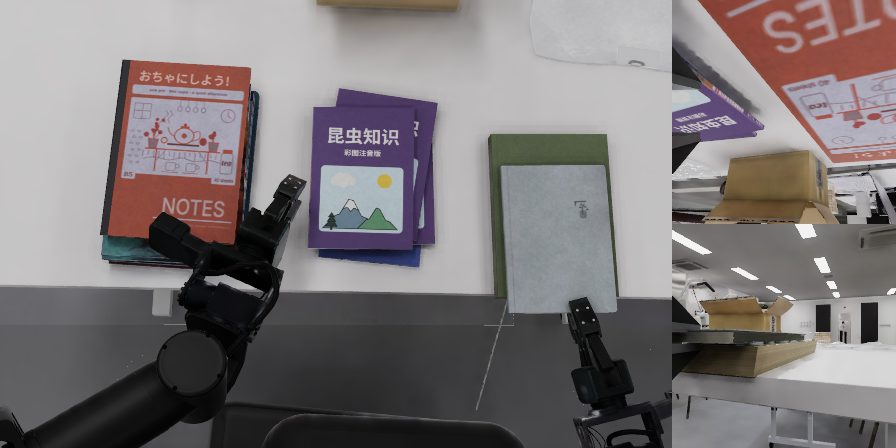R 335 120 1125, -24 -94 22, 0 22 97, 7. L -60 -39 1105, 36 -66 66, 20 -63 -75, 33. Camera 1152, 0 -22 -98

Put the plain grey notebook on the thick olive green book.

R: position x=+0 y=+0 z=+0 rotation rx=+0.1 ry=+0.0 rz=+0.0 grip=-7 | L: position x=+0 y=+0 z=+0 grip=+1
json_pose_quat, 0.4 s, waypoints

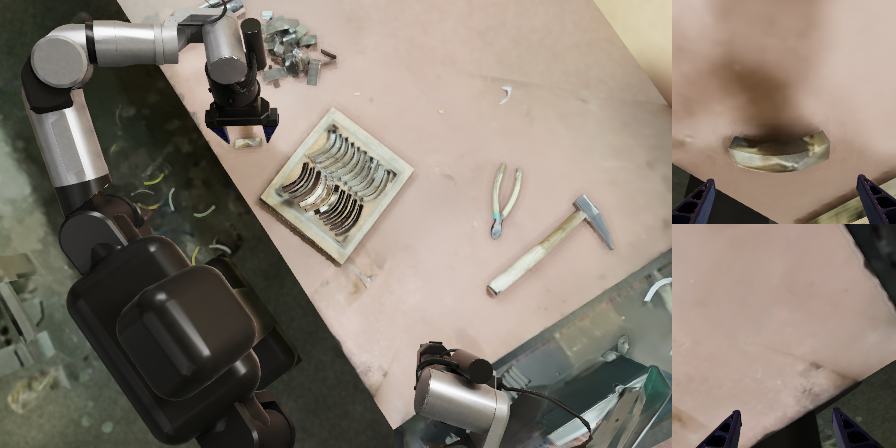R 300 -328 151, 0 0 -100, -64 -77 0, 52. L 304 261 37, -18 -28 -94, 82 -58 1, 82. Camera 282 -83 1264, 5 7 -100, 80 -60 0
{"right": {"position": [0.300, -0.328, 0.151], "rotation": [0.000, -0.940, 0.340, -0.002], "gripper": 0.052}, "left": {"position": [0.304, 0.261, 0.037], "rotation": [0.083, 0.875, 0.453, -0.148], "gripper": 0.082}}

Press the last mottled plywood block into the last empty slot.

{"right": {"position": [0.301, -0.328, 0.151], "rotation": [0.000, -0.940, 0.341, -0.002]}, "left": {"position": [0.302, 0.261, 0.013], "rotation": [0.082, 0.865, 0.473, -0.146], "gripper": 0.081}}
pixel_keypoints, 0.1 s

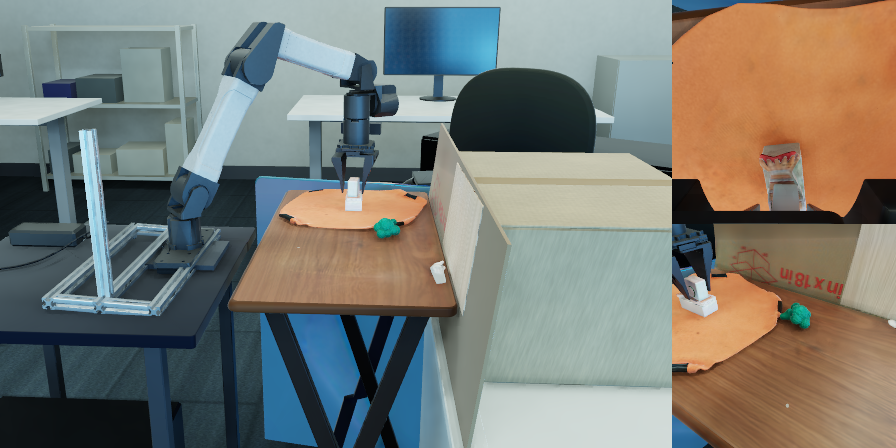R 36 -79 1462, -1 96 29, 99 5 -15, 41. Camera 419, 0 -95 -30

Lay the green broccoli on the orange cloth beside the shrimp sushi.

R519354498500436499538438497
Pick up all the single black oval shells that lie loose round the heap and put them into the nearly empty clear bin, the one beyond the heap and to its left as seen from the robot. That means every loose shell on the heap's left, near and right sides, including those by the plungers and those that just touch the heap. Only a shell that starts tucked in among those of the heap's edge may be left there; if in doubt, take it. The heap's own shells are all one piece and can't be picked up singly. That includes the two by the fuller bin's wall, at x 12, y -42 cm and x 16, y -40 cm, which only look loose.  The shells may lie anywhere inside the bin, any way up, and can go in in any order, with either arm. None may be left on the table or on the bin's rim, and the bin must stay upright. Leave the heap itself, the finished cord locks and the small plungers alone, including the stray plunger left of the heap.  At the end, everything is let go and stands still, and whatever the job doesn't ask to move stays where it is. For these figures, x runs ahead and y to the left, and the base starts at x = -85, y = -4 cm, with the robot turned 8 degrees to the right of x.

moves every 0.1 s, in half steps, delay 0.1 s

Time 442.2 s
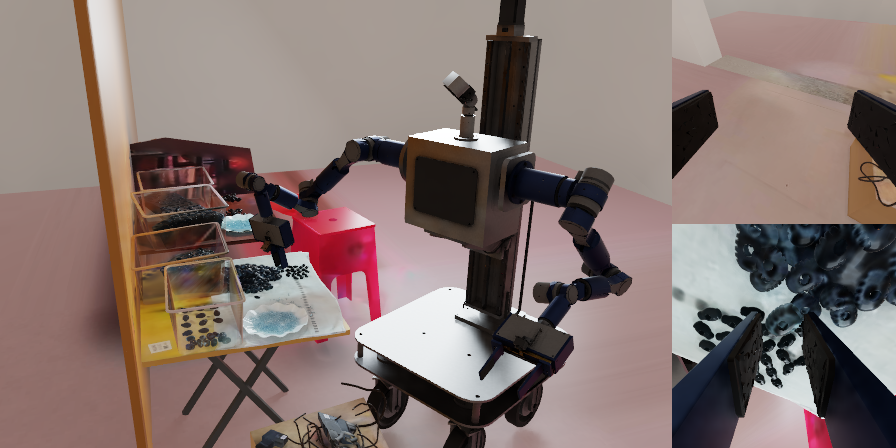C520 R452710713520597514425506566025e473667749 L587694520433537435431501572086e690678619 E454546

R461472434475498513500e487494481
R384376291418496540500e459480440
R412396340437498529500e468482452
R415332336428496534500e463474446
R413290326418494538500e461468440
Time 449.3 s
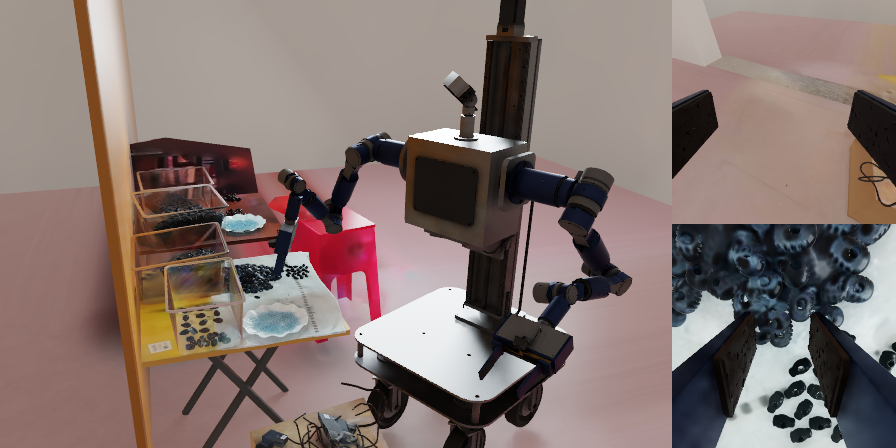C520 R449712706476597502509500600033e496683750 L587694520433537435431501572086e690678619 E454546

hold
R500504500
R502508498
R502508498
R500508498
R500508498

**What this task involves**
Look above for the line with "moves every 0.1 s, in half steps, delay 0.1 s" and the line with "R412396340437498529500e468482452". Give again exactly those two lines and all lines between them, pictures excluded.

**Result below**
moves every 0.1 s, in half steps, delay 0.1 s

Time 442.2 s
C520 R452710713520597514425506566025e473667749 L587694520433537435431501572086e690678619 E454546

R461472434475498513500e487494481
R384376291418496540500e459480440
R412396340437498529500e468482452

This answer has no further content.